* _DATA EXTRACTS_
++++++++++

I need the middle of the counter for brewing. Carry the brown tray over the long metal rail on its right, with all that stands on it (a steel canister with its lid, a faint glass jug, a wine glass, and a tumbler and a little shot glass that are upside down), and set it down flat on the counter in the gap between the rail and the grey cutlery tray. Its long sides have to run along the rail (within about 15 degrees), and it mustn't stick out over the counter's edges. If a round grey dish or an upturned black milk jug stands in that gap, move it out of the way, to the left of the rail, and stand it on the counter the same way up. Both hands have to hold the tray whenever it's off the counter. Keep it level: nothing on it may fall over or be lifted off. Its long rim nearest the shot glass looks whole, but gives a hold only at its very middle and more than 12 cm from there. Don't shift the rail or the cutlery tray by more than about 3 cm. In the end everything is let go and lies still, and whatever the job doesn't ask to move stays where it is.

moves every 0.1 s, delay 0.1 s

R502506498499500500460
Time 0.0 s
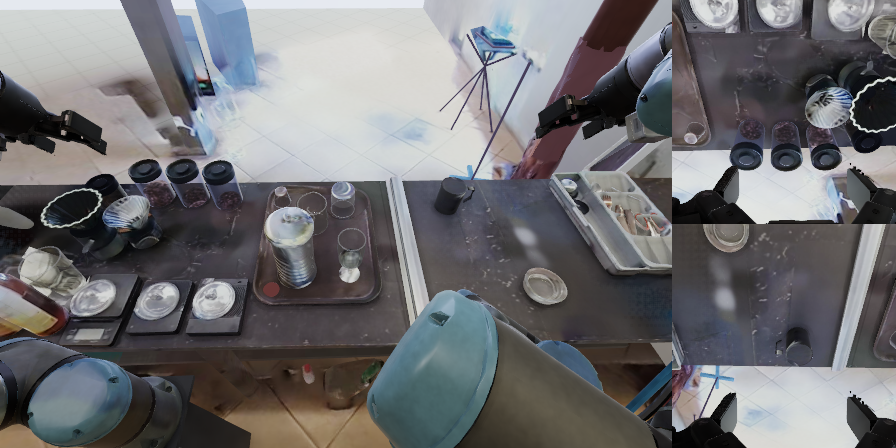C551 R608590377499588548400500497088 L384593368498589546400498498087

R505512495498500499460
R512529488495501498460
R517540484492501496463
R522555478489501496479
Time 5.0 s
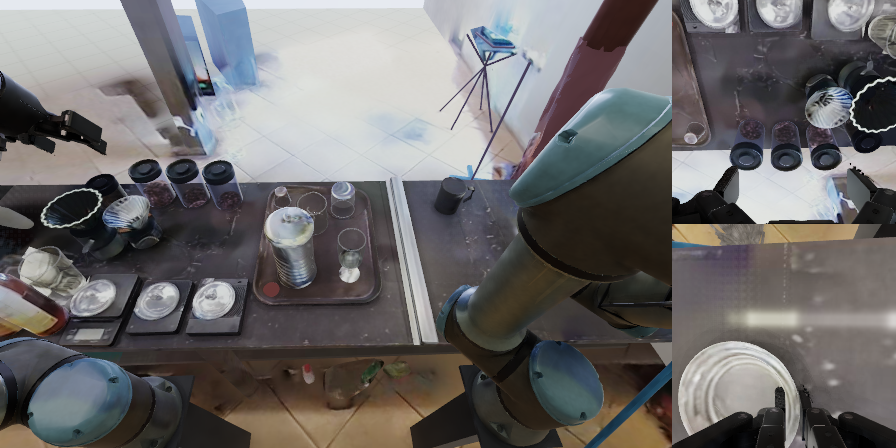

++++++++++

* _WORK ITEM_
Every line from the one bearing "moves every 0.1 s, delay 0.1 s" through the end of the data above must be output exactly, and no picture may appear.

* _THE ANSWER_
moves every 0.1 s, delay 0.1 s

R502506498499500500460
Time 0.0 s
C551 R608590377499588548400500497088 L384593368498589546400498498087

R505512495498500499460
R512529488495501498460
R517540484492501496463
R522555478489501496479
Time 5.0 s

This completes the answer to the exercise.